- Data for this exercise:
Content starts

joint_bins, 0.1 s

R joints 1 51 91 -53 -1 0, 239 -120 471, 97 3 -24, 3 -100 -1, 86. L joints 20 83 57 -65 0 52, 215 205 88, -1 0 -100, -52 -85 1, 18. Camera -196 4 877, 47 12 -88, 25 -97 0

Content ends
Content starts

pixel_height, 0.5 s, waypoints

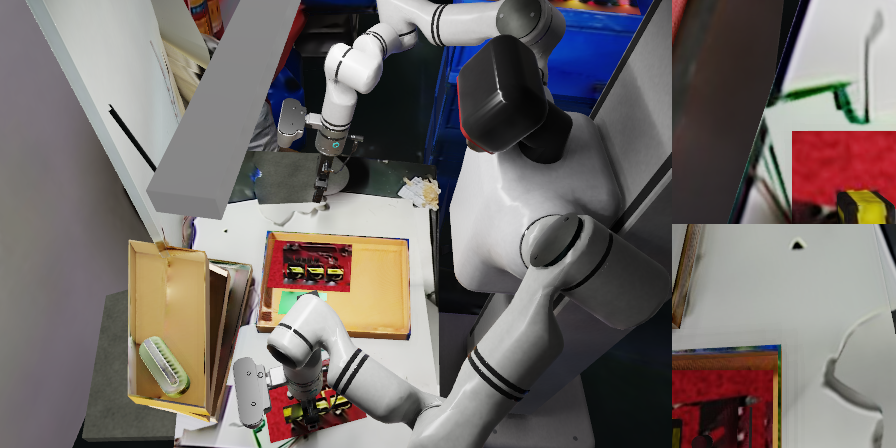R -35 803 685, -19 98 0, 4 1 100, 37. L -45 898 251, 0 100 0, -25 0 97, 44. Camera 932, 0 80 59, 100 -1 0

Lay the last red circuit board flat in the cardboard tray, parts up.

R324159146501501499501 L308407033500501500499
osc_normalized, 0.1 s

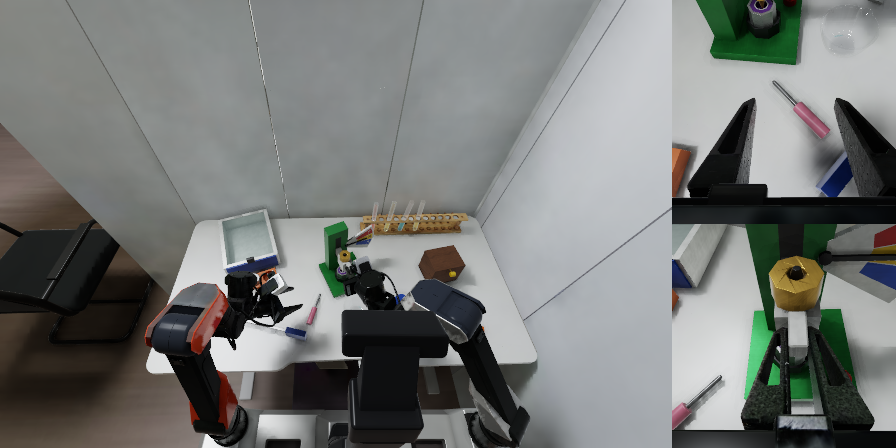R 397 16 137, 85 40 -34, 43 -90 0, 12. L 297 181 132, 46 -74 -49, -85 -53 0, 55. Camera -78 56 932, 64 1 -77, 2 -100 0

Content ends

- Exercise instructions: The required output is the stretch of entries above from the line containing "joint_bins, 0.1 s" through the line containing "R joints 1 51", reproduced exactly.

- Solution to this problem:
joint_bins, 0.1 s

R joints 1 51 91 -53 -1 0, 239 -120 471, 97 3 -24, 3 -100 -1, 86. L joints 20 83 57 -65 0 52, 215 205 88, -1 0 -100, -52 -85 1, 18. Camera -196 4 877, 47 12 -88, 25 -97 0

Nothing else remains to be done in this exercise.